Mark Bristow: So, Anita, right now, things are very fluid. As you can imagine, it must be a tough time for First Quantum. The press is not my investment banker. And so, it would be I think it’ll just be ill advised for me to comment on that question. I think First Quantum needs to focus on it is challenges, and none of us like to see that sort of event in our industry.
Jackie Przybylowski: And it is Jackie, by the way.
Unidentified Company Representative: Sorry.
Jackie Przybylowski: It was a tough question, so I understand the mistake. Maybe on RekoDiq, there has been a lot of talk again in the media about potential partners at RekoDiq. And I think I actually asked you guys this last quarter, but since then there is been more talk about whether it is the Saudi’s or Egyptian individuals? Can you just reiterate like how you expect the project to look from your side? You are looking to retain your 50% stake in RekoDiq? Or would you entertain partners coming in terms of sharing the Barrick equity?
Graham Shuttleworth: So Jackie, what I can tell you is again was asked this question by a reporter off left field. Never spoken to him about it, and he’s got about little or no chance, probably no chance, of ever getting equity in RekoDiq and I think he knows that. And that is no reflection on [indiscernible]. He’s a great friend of mine, but we are not selling equity. It is not an equity sale list. The conversation around Saudi and Pakistan and their equity is, as you know, Saudi was a big player in supporting the IMF rescue of Pakistan. It is a long-term friend, partner and supporter of Pakistan. And those conversations are being held in some form but, and we are there to support and we are, as you know, strong partners of Saudi Arabia and Saudi Arabia, and we are very committed partners to Pakistan and Pakistan.
And we are there to help wherever we can but we are definitely not meddling in any conversation. And the one thing that is clear is our 50% is not for sale. So I think that will probably help. If you ask me again next quarter, I will give you the same answer, I promise.
Operator: The next question comes from John Tumazos with John Tumazos Very Independent Research.

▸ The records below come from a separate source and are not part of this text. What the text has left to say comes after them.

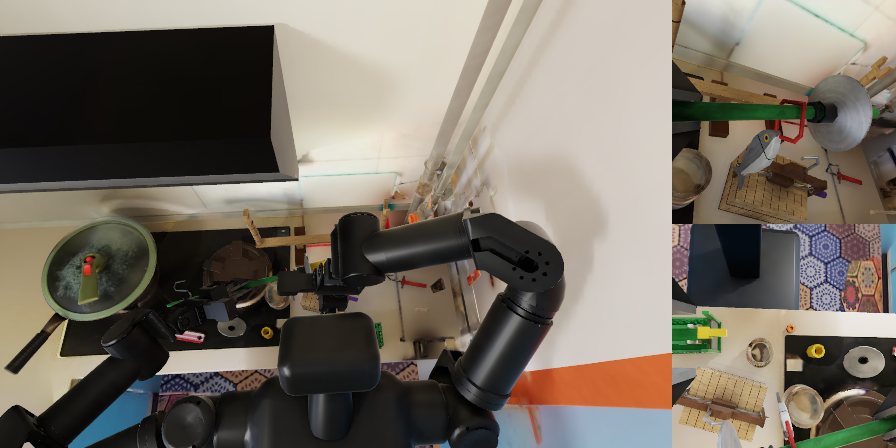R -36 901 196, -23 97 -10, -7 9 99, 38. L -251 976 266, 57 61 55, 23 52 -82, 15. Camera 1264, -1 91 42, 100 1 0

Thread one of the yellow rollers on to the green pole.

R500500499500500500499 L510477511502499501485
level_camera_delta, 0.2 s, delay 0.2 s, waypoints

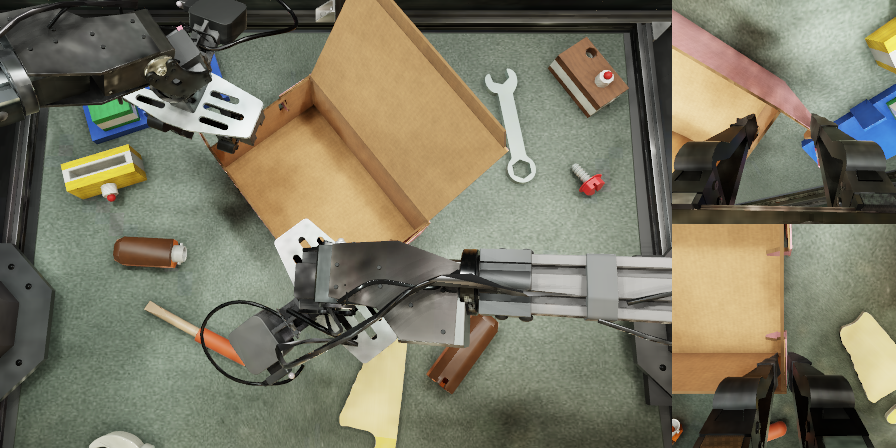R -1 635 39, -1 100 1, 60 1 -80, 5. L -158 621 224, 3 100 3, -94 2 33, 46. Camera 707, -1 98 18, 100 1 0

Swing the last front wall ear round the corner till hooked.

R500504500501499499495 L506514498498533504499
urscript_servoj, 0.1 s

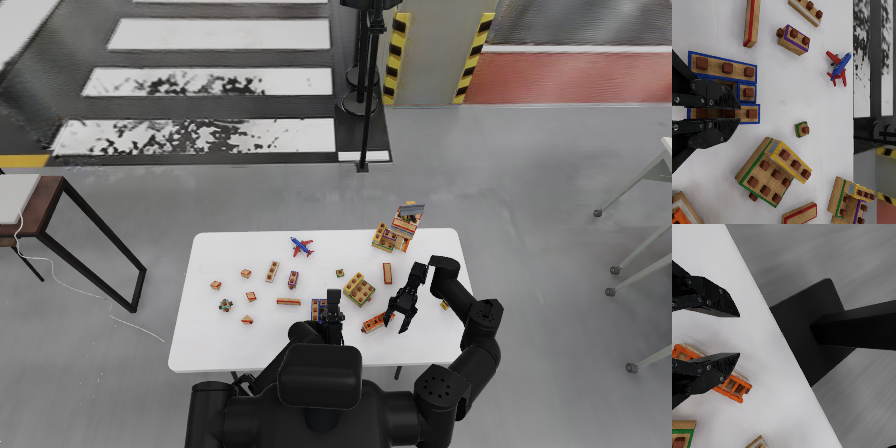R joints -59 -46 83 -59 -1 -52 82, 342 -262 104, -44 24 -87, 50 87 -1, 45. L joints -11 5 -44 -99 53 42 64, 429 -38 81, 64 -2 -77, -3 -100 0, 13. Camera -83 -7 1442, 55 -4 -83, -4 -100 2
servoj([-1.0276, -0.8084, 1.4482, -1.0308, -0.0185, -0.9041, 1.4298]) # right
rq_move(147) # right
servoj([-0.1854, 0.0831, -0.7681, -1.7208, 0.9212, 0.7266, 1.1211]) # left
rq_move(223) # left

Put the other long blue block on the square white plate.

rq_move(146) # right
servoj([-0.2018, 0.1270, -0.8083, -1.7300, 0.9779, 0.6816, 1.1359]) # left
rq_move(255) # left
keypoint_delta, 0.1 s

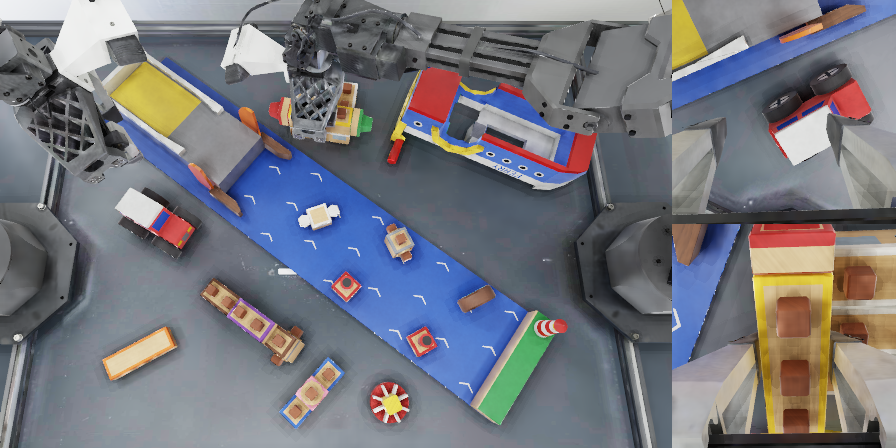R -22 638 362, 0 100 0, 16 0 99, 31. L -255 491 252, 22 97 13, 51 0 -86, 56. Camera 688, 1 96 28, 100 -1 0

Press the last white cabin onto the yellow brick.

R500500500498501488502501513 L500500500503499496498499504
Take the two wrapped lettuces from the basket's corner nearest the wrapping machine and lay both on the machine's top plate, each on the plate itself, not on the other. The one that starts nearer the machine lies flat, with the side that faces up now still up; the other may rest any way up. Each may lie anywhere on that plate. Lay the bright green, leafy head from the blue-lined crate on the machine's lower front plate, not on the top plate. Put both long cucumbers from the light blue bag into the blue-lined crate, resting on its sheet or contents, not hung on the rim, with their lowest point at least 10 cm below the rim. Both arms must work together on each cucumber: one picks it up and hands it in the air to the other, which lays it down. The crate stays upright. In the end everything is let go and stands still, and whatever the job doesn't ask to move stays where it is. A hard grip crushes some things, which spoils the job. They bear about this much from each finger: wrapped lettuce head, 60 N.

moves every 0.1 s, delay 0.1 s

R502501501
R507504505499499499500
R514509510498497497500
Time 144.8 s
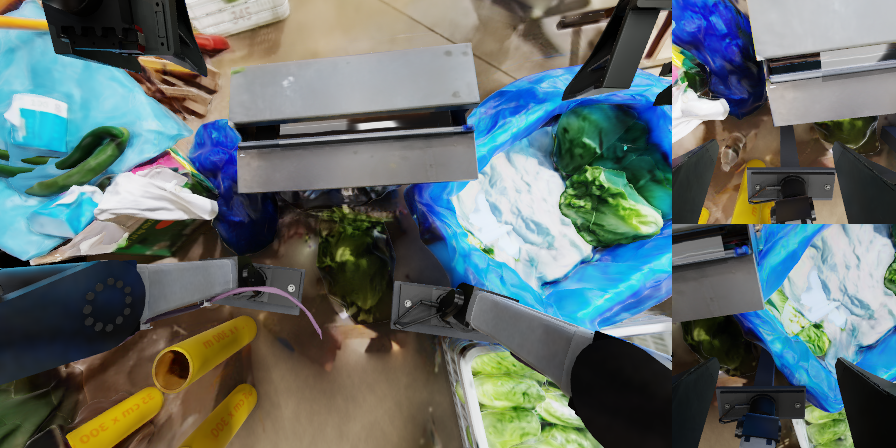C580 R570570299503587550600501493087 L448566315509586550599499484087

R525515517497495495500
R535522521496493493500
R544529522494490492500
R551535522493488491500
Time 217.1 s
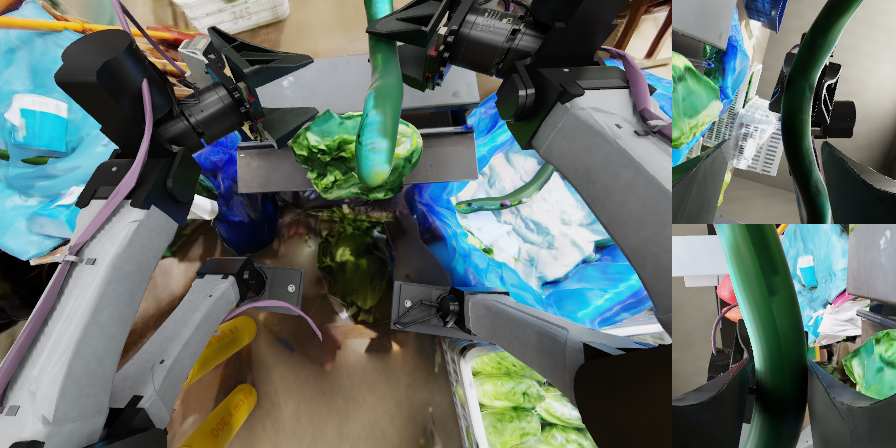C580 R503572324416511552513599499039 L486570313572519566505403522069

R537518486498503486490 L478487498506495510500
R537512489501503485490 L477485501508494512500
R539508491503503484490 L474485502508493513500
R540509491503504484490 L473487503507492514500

John Tumazos: Mark, congratulations on everything. I hope I don’t offend you, but I did a little spreadsheet comparing 56 companies and some of them weren’t gold companies. And those 56 companies in the last three-years bought back $73 billion worth of their stock. Every steel, every forest products and every fertilizer company I looked at bought back stock. The gold companies are different, Mark, so I don’t compare you to gold companies. There actually are five companies that bought back over $1 billion so far this year. And the biggest one was vale that spent $14.25 billion on buybacks the last three-years so far. Last year, Barrick bought back stock, this year, you are not. How do buybacks compare to expanding Lumwana, extending Pueblo Viejo, RekoDiq. Just walk us through how you make those choices?
Mark Bristow: So, John, that is a good question, and thank you for the compliment. Well, I think it was a compliment.
John Tumazos: Certainly. I compare you to real companies and not gold companies.